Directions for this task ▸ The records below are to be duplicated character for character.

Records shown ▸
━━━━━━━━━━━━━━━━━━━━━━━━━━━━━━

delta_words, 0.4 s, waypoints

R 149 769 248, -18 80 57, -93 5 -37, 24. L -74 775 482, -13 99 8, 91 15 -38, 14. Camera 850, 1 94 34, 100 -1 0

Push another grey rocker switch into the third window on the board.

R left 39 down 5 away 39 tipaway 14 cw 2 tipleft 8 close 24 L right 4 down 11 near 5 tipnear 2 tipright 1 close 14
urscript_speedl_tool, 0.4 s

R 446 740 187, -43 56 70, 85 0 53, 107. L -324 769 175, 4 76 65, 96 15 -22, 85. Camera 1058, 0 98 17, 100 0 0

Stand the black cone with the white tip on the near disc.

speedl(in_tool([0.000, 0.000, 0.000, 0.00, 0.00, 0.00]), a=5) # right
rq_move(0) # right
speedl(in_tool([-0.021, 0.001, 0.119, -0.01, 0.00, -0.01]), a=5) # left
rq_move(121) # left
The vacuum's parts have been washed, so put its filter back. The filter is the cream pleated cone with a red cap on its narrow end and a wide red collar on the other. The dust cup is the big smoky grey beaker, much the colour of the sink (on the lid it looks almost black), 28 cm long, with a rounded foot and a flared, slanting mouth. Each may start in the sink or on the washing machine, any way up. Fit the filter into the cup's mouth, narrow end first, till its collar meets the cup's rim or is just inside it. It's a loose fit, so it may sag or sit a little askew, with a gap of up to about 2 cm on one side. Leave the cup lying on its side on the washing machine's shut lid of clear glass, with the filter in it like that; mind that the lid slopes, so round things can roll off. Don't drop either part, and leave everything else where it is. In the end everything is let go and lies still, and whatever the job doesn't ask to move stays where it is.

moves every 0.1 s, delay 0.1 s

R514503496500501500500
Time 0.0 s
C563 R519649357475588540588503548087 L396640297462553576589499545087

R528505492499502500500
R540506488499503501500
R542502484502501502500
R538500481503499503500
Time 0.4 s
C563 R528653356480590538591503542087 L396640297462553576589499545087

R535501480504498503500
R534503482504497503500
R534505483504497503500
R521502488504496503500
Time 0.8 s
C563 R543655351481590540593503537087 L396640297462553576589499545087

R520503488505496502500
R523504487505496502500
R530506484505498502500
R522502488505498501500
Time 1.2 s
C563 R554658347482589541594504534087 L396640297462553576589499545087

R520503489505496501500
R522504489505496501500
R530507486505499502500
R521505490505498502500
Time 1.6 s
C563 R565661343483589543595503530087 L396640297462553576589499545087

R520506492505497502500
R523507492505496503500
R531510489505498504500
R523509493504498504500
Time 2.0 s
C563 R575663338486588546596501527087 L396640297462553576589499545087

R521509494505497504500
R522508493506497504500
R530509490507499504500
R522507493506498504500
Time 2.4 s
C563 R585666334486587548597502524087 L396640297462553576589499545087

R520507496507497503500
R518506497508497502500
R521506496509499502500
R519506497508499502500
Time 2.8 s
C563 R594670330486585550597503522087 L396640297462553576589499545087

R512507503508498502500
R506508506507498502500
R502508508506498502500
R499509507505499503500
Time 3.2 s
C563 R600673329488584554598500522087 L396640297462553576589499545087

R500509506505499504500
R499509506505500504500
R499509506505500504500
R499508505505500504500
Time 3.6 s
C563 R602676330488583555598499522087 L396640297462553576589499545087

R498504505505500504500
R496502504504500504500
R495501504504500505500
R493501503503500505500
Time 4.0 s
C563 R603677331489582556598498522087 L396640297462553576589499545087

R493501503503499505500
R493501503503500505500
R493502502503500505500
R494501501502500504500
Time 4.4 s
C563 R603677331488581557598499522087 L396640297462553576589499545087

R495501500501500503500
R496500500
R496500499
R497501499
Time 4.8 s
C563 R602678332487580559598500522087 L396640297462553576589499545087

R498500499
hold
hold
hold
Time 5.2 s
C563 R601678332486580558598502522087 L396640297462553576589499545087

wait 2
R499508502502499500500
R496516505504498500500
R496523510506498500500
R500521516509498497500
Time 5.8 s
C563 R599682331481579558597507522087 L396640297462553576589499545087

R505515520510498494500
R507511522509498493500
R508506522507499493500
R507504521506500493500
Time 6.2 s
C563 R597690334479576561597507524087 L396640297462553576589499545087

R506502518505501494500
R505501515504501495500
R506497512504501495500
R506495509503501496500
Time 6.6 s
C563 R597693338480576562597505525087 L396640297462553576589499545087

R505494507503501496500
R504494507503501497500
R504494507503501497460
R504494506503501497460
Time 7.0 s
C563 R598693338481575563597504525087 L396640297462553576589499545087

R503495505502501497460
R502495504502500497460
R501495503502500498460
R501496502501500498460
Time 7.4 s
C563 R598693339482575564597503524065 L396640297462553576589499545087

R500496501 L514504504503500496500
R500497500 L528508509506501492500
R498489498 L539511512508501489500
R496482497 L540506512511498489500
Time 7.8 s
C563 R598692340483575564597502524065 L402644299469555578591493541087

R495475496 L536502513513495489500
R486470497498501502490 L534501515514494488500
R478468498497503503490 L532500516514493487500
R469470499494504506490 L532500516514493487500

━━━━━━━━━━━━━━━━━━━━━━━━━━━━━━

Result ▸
delta_words, 0.4 s, waypoints

R 149 769 248, -18 80 57, -93 5 -37, 24. L -74 775 482, -13 99 8, 91 15 -38, 14. Camera 850, 1 94 34, 100 -1 0

Push another grey rocker switch into the third window on the board.

R left 39 down 5 away 39 tipaway 14 cw 2 tipleft 8 close 24 L right 4 down 11 near 5 tipnear 2 tipright 1 close 14
urscript_speedl_tool, 0.4 s

R 446 740 187, -43 56 70, 85 0 53, 107. L -324 769 175, 4 76 65, 96 15 -22, 85. Camera 1058, 0 98 17, 100 0 0

Stand the black cone with the white tip on the near disc.

speedl(in_tool([0.000, 0.000, 0.000, 0.00, 0.00, 0.00]), a=5) # right
rq_move(0) # right
speedl(in_tool([-0.021, 0.001, 0.119, -0.01, 0.00, -0.01]), a=5) # left
rq_move(121) # left
The vacuum's parts have been washed, so put its filter back. The filter is the cream pleated cone with a red cap on its narrow end and a wide red collar on the other. The dust cup is the big smoky grey beaker, much the colour of the sink (on the lid it looks almost black), 28 cm long, with a rounded foot and a flared, slanting mouth. Each may start in the sink or on the washing machine, any way up. Fit the filter into the cup's mouth, narrow end first, till its collar meets the cup's rim or is just inside it. It's a loose fit, so it may sag or sit a little askew, with a gap of up to about 2 cm on one side. Leave the cup lying on its side on the washing machine's shut lid of clear glass, with the filter in it like that; mind that the lid slopes, so round things can roll off. Don't drop either part, and leave everything else where it is. In the end everything is let go and lies still, and whatever the job doesn't ask to move stays where it is.

moves every 0.1 s, delay 0.1 s

R514503496500501500500
Time 0.0 s
C563 R519649357475588540588503548087 L396640297462553576589499545087

R528505492499502500500
R540506488499503501500
R542502484502501502500
R538500481503499503500
Time 0.4 s
C563 R528653356480590538591503542087 L396640297462553576589499545087

R535501480504498503500
R534503482504497503500
R534505483504497503500
R521502488504496503500
Time 0.8 s
C563 R543655351481590540593503537087 L396640297462553576589499545087

R520503488505496502500
R523504487505496502500
R530506484505498502500
R522502488505498501500
Time 1.2 s
C563 R554658347482589541594504534087 L396640297462553576589499545087

R520503489505496501500
R522504489505496501500
R530507486505499502500
R521505490505498502500
Time 1.6 s
C563 R565661343483589543595503530087 L396640297462553576589499545087

R520506492505497502500
R523507492505496503500
R531510489505498504500
R523509493504498504500
Time 2.0 s
C563 R575663338486588546596501527087 L396640297462553576589499545087

R521509494505497504500
R522508493506497504500
R530509490507499504500
R522507493506498504500
Time 2.4 s
C563 R585666334486587548597502524087 L396640297462553576589499545087

R520507496507497503500
R518506497508497502500
R521506496509499502500
R519506497508499502500
Time 2.8 s
C563 R594670330486585550597503522087 L396640297462553576589499545087

R512507503508498502500
R506508506507498502500
R502508508506498502500
R499509507505499503500
Time 3.2 s
C563 R600673329488584554598500522087 L396640297462553576589499545087

R500509506505499504500
R499509506505500504500
R499509506505500504500
R499508505505500504500
Time 3.6 s
C563 R602676330488583555598499522087 L396640297462553576589499545087

R498504505505500504500
R496502504504500504500
R495501504504500505500
R493501503503500505500
Time 4.0 s
C563 R603677331489582556598498522087 L396640297462553576589499545087

R493501503503499505500
R493501503503500505500
R493502502503500505500
R494501501502500504500
Time 4.4 s
C563 R603677331488581557598499522087 L396640297462553576589499545087

R495501500501500503500
R496500500
R496500499
R497501499
Time 4.8 s
C563 R602678332487580559598500522087 L396640297462553576589499545087

R498500499
hold
hold
hold
Time 5.2 s
C563 R601678332486580558598502522087 L396640297462553576589499545087

wait 2
R499508502502499500500
R496516505504498500500
R496523510506498500500
R500521516509498497500
Time 5.8 s
C563 R599682331481579558597507522087 L396640297462553576589499545087

R505515520510498494500
R507511522509498493500
R508506522507499493500
R507504521506500493500
Time 6.2 s
C563 R597690334479576561597507524087 L396640297462553576589499545087

R506502518505501494500
R505501515504501495500
R506497512504501495500
R506495509503501496500
Time 6.6 s
C563 R597693338480576562597505525087 L396640297462553576589499545087

R505494507503501496500
R504494507503501497500
R504494507503501497460
R504494506503501497460
Time 7.0 s
C563 R598693338481575563597504525087 L396640297462553576589499545087

R503495505502501497460
R502495504502500497460
R501495503502500498460
R501496502501500498460
Time 7.4 s
C563 R598693339482575564597503524065 L396640297462553576589499545087

R500496501 L514504504503500496500
R500497500 L528508509506501492500
R498489498 L539511512508501489500
R496482497 L540506512511498489500
Time 7.8 s
C563 R598692340483575564597502524065 L402644299469555578591493541087

R495475496 L536502513513495489500
R486470497498501502490 L534501515514494488500
R478468498497503503490 L532500516514493487500
R469470499494504506490 L532500516514493487500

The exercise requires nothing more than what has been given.